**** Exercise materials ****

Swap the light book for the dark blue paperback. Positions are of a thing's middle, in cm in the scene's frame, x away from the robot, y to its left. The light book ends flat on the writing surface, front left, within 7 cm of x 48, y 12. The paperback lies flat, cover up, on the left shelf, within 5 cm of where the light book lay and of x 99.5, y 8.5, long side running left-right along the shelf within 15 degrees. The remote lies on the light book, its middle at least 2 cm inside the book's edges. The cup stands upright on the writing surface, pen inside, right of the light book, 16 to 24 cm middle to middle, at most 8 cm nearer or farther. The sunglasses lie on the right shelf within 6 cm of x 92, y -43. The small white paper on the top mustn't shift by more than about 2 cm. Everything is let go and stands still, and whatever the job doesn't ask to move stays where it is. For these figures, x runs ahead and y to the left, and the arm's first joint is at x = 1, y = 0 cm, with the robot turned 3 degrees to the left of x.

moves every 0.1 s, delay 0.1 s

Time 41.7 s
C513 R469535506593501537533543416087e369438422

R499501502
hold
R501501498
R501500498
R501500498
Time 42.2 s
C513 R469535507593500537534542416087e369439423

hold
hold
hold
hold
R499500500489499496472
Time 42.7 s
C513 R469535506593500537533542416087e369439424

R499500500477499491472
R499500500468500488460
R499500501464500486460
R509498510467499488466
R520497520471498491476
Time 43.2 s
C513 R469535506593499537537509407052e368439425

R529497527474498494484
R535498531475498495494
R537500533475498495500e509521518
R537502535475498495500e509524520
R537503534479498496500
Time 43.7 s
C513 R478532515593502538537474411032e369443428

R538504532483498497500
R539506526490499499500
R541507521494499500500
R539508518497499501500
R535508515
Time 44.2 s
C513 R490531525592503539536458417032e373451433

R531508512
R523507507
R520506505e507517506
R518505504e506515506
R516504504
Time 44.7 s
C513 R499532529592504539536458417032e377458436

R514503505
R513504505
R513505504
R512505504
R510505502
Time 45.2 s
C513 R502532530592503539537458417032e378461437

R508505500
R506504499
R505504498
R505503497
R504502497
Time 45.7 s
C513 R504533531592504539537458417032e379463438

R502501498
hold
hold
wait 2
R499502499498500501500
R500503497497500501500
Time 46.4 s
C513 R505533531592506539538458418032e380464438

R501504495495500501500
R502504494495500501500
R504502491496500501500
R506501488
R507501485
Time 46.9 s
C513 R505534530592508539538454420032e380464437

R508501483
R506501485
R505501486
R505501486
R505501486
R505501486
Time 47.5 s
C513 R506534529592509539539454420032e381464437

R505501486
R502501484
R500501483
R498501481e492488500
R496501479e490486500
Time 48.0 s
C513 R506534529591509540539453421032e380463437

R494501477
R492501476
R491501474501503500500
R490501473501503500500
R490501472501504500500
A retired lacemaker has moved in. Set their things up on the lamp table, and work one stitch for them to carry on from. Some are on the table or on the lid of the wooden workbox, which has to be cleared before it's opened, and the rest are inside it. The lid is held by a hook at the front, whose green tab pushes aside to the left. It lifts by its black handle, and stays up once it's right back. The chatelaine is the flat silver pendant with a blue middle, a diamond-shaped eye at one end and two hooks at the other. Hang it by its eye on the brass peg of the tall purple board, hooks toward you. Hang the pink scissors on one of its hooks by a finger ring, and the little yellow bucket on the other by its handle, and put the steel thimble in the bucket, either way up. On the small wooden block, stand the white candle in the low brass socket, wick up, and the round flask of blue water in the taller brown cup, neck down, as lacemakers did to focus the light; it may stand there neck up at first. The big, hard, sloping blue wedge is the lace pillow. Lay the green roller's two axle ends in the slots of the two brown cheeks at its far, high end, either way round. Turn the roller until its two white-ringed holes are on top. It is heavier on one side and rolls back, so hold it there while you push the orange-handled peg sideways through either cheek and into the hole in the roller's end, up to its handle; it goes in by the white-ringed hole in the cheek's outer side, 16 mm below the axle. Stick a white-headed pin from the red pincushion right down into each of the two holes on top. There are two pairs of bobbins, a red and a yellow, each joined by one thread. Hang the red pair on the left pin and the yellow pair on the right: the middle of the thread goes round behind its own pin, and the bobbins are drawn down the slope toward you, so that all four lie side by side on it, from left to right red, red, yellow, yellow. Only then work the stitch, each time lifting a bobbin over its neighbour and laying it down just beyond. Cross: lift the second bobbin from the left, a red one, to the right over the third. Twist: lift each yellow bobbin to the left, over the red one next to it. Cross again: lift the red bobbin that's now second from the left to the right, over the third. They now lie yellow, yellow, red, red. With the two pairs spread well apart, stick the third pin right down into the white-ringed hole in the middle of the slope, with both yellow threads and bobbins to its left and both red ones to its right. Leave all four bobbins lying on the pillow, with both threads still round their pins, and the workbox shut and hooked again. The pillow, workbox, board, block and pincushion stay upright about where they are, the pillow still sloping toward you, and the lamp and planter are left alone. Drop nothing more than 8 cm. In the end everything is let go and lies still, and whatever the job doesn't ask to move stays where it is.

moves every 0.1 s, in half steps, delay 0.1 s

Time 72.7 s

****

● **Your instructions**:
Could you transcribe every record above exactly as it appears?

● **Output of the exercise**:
Swap the light book for the dark blue paperback. Positions are of a thing's middle, in cm in the scene's frame, x away from the robot, y to its left. The light book ends flat on the writing surface, front left, within 7 cm of x 48, y 12. The paperback lies flat, cover up, on the left shelf, within 5 cm of where the light book lay and of x 99.5, y 8.5, long side running left-right along the shelf within 15 degrees. The remote lies on the light book, its middle at least 2 cm inside the book's edges. The cup stands upright on the writing surface, pen inside, right of the light book, 16 to 24 cm middle to middle, at most 8 cm nearer or farther. The sunglasses lie on the right shelf within 6 cm of x 92, y -43. The small white paper on the top mustn't shift by more than about 2 cm. Everything is let go and stands still, and whatever the job doesn't ask to move stays where it is. For these figures, x runs ahead and y to the left, and the arm's first joint is at x = 1, y = 0 cm, with the robot turned 3 degrees to the left of x.

moves every 0.1 s, delay 0.1 s

Time 41.7 s
C513 R469535506593501537533543416087e369438422

R499501502
hold
R501501498
R501500498
R501500498
Time 42.2 s
C513 R469535507593500537534542416087e369439423

hold
hold
hold
hold
R499500500489499496472
Time 42.7 s
C513 R469535506593500537533542416087e369439424

R499500500477499491472
R499500500468500488460
R499500501464500486460
R509498510467499488466
R520497520471498491476
Time 43.2 s
C513 R469535506593499537537509407052e368439425

R529497527474498494484
R535498531475498495494
R537500533475498495500e509521518
R537502535475498495500e509524520
R537503534479498496500
Time 43.7 s
C513 R478532515593502538537474411032e369443428

R538504532483498497500
R539506526490499499500
R541507521494499500500
R539508518497499501500
R535508515
Time 44.2 s
C513 R490531525592503539536458417032e373451433

R531508512
R523507507
R520506505e507517506
R518505504e506515506
R516504504
Time 44.7 s
C513 R499532529592504539536458417032e377458436

R514503505
R513504505
R513505504
R512505504
R510505502
Time 45.2 s
C513 R502532530592503539537458417032e378461437

R508505500
R506504499
R505504498
R505503497
R504502497
Time 45.7 s
C513 R504533531592504539537458417032e379463438

R502501498
hold
hold
wait 2
R499502499498500501500
R500503497497500501500
Time 46.4 s
C513 R505533531592506539538458418032e380464438

R501504495495500501500
R502504494495500501500
R504502491496500501500
R506501488
R507501485
Time 46.9 s
C513 R505534530592508539538454420032e380464437

R508501483
R506501485
R505501486
R505501486
R505501486
R505501486
Time 47.5 s
C513 R506534529592509539539454420032e381464437

R505501486
R502501484
R500501483
R498501481e492488500
R496501479e490486500
Time 48.0 s
C513 R506534529591509540539453421032e380463437

R494501477
R492501476
R491501474501503500500
R490501473501503500500
R490501472501504500500
A retired lacemaker has moved in. Set their things up on the lamp table, and work one stitch for them to carry on from. Some are on the table or on the lid of the wooden workbox, which has to be cleared before it's opened, and the rest are inside it. The lid is held by a hook at the front, whose green tab pushes aside to the left. It lifts by its black handle, and stays up once it's right back. The chatelaine is the flat silver pendant with a blue middle, a diamond-shaped eye at one end and two hooks at the other. Hang it by its eye on the brass peg of the tall purple board, hooks toward you. Hang the pink scissors on one of its hooks by a finger ring, and the little yellow bucket on the other by its handle, and put the steel thimble in the bucket, either way up. On the small wooden block, stand the white candle in the low brass socket, wick up, and the round flask of blue water in the taller brown cup, neck down, as lacemakers did to focus the light; it may stand there neck up at first. The big, hard, sloping blue wedge is the lace pillow. Lay the green roller's two axle ends in the slots of the two brown cheeks at its far, high end, either way round. Turn the roller until its two white-ringed holes are on top. It is heavier on one side and rolls back, so hold it there while you push the orange-handled peg sideways through either cheek and into the hole in the roller's end, up to its handle; it goes in by the white-ringed hole in the cheek's outer side, 16 mm below the axle. Stick a white-headed pin from the red pincushion right down into each of the two holes on top. There are two pairs of bobbins, a red and a yellow, each joined by one thread. Hang the red pair on the left pin and the yellow pair on the right: the middle of the thread goes round behind its own pin, and the bobbins are drawn down the slope toward you, so that all four lie side by side on it, from left to right red, red, yellow, yellow. Only then work the stitch, each time lifting a bobbin over its neighbour and laying it down just beyond. Cross: lift the second bobbin from the left, a red one, to the right over the third. Twist: lift each yellow bobbin to the left, over the red one next to it. Cross again: lift the red bobbin that's now second from the left to the right, over the third. They now lie yellow, yellow, red, red. With the two pairs spread well apart, stick the third pin right down into the white-ringed hole in the middle of the slope, with both yellow threads and bobbins to its left and both red ones to its right. Leave all four bobbins lying on the pillow, with both threads still round their pins, and the workbox shut and hooked again. The pillow, workbox, board, block and pincushion stay upright about where they are, the pillow still sloping toward you, and the lamp and planter are left alone. Drop nothing more than 8 cm. In the end everything is let go and lies still, and whatever the job doesn't ask to move stays where it is.

moves every 0.1 s, in half steps, delay 0.1 s

Time 72.7 s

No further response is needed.